# Bayesian model checking: a problem with Gelman's chi-squared test

#### lostsoul

##### New Member
So, I foolishly tried to implement a test Gelman and his colleagues propose to determine whether observed data actually fits a model (Bayesian Data Analysis, Edition 1, p.172; or better: Gelman, Meng, Stern, 1996). If the test worked as advertised, it would be really useful--an omnibus way to determine whether any model fits the data. But, it doesn't seem to work--it doesn't catch really poor data / model fits I generate with Monte Carlo. What I'm wondering is whether anyone else has tried to implement this test and had any luck with it, and whether I should expect it to catch the kind of bad models I've tested it against.

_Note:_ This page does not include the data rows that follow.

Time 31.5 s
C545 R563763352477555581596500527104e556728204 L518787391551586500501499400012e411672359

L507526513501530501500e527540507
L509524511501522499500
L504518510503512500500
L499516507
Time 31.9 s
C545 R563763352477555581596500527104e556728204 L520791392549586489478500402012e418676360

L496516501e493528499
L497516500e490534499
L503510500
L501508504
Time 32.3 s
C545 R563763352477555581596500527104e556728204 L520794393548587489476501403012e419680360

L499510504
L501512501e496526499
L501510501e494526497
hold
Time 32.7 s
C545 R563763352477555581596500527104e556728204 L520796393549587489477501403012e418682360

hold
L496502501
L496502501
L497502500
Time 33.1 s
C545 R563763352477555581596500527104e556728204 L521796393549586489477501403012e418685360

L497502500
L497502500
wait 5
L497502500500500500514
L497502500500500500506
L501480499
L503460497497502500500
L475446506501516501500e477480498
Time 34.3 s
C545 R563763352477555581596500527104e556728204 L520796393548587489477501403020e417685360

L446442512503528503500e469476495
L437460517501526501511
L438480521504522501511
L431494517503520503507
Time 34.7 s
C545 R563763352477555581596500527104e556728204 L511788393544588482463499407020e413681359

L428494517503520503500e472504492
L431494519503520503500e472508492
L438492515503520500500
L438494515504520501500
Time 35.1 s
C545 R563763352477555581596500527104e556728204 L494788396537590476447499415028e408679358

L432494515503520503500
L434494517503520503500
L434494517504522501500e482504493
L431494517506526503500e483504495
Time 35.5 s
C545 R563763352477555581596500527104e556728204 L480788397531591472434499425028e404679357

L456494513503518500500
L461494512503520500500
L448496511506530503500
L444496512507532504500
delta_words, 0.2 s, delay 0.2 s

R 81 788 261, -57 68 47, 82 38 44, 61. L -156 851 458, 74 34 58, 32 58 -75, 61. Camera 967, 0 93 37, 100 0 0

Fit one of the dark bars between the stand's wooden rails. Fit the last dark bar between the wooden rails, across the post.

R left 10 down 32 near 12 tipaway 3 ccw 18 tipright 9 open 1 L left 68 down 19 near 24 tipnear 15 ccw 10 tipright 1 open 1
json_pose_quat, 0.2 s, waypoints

If I understood the test correctly, the test statistic involves a comparison between the chi-square fit of y's replicated (y.rep) from the fitted model (across various MCMC draws from the parameters, theta) and the chi-square fit of observed y's (y.obs) estimated using the same theta draws. The fit is the sum, across the y's, of the squared difference between each y and the expected value of y given theta (XB in OLS model), divided by the variance of y given theta. Each draw of theta generated two chi-square estimates, one for y.rep and one for y.obs. After a number of thousand of draws of theta, if the chi-squareds for y.obs prove systematically larger (or, I suppose, smaller) than the chi-squareds for y.rep, then the model probably doesn't fit the data.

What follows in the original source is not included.